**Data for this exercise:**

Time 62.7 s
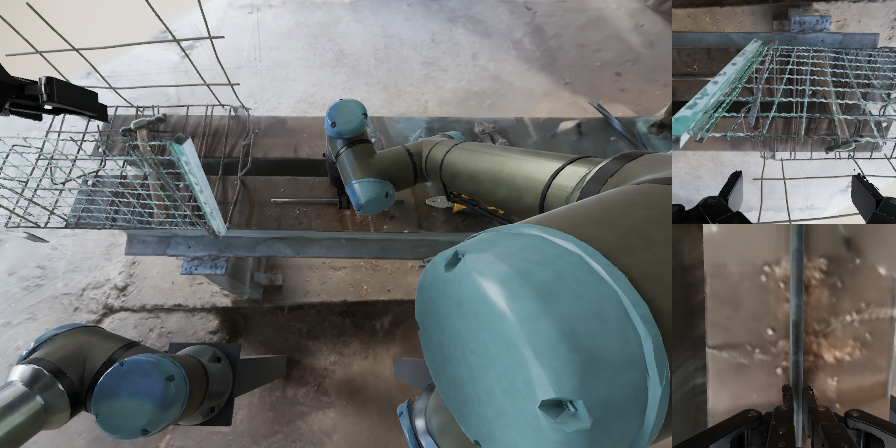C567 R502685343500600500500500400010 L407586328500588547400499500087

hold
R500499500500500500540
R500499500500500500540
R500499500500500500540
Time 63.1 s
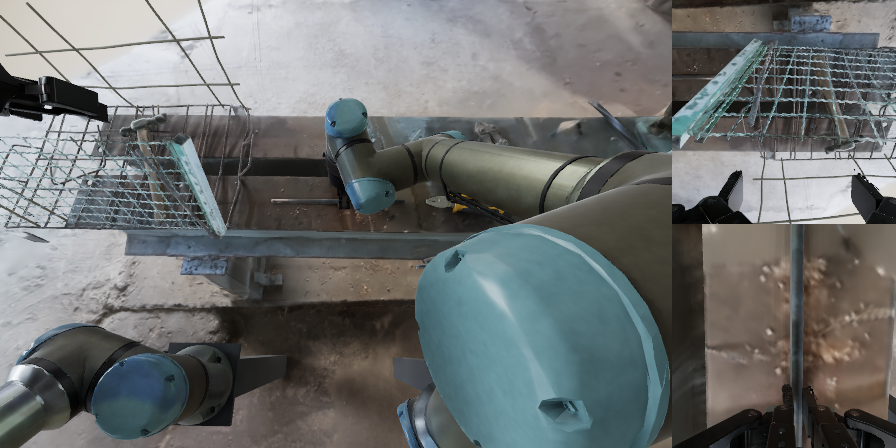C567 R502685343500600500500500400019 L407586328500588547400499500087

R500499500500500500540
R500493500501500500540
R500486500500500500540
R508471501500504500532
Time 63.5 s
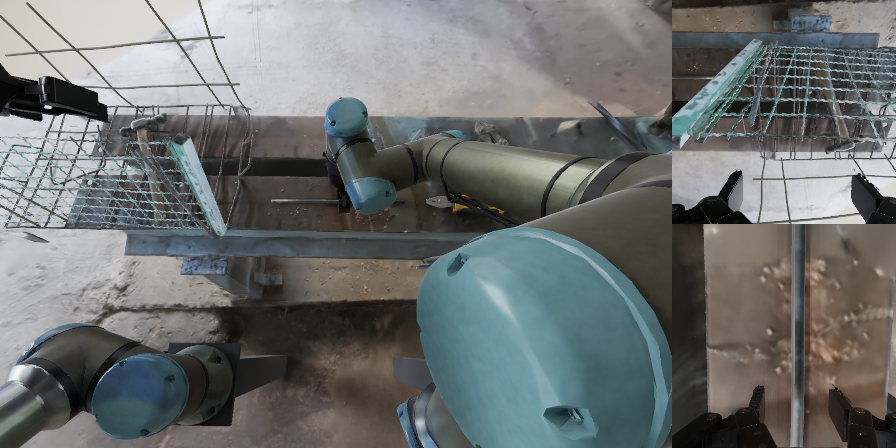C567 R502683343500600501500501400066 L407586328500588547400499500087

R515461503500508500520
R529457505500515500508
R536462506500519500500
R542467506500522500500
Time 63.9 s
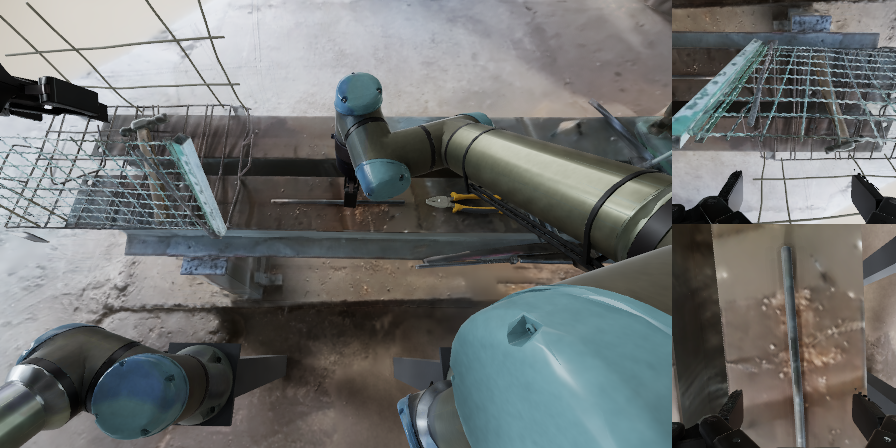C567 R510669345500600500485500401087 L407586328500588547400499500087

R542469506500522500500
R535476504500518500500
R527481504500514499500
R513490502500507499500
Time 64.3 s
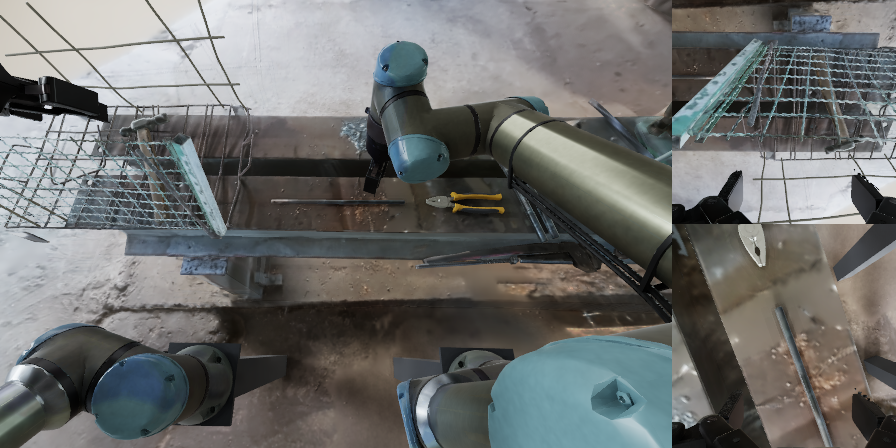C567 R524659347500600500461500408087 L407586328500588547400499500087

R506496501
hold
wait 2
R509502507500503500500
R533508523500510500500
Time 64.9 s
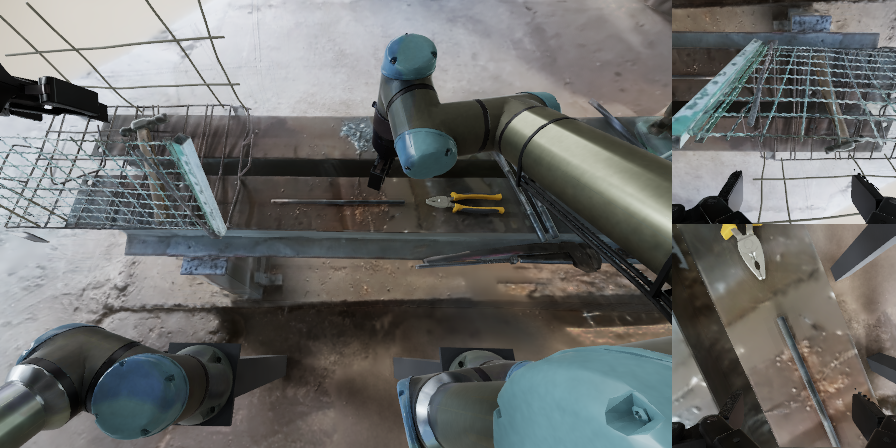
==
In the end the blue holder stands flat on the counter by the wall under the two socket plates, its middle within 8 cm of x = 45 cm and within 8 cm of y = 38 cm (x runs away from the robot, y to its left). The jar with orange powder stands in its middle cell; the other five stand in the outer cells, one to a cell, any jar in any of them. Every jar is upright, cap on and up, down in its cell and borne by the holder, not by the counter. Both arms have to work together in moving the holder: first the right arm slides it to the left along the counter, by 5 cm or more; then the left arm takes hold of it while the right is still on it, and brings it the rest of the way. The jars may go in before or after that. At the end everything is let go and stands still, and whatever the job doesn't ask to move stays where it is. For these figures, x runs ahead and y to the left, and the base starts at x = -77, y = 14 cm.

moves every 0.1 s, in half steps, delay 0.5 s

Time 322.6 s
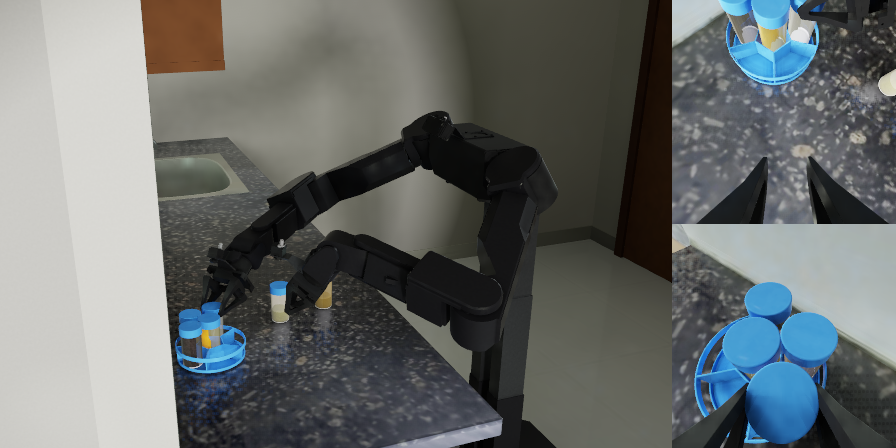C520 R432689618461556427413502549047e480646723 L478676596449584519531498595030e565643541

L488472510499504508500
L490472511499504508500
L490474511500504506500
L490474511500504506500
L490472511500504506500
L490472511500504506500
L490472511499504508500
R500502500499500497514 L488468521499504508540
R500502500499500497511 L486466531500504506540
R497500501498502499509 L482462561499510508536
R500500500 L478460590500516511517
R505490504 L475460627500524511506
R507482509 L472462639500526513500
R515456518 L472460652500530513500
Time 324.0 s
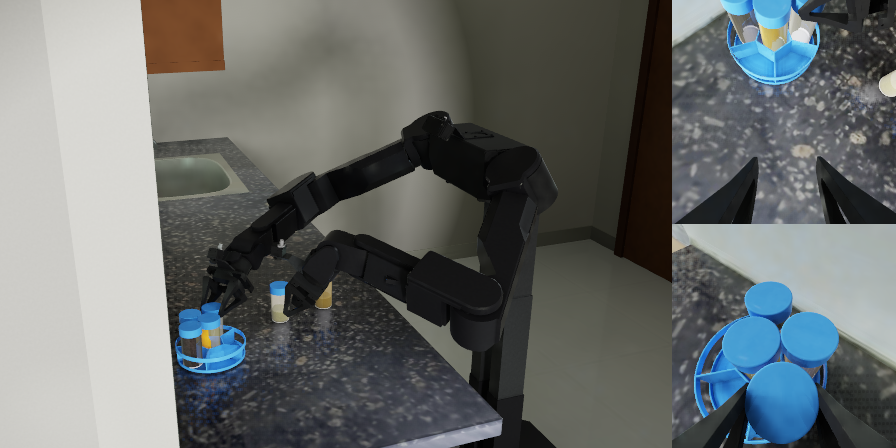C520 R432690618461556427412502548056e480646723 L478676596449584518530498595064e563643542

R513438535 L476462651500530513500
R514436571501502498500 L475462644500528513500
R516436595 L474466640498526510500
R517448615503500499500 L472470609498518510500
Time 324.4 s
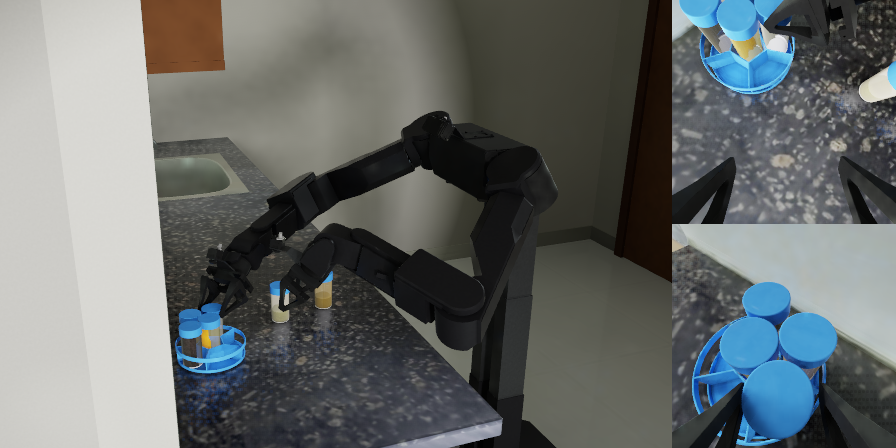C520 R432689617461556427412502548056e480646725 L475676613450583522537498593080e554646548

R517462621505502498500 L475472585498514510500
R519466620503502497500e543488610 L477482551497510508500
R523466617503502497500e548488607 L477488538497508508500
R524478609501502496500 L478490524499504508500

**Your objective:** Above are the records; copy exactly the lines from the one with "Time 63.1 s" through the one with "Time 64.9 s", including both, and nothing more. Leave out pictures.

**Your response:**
Time 63.1 s
C567 R502685343500600500500500400019 L407586328500588547400499500087

R500499500500500500540
R500493500501500500540
R500486500500500500540
R508471501500504500532
Time 63.5 s
C567 R502683343500600501500501400066 L407586328500588547400499500087

R515461503500508500520
R529457505500515500508
R536462506500519500500
R542467506500522500500
Time 63.9 s
C567 R510669345500600500485500401087 L407586328500588547400499500087

R542469506500522500500
R535476504500518500500
R527481504500514499500
R513490502500507499500
Time 64.3 s
C567 R524659347500600500461500408087 L407586328500588547400499500087

R506496501
hold
wait 2
R509502507500503500500
R533508523500510500500
Time 64.9 s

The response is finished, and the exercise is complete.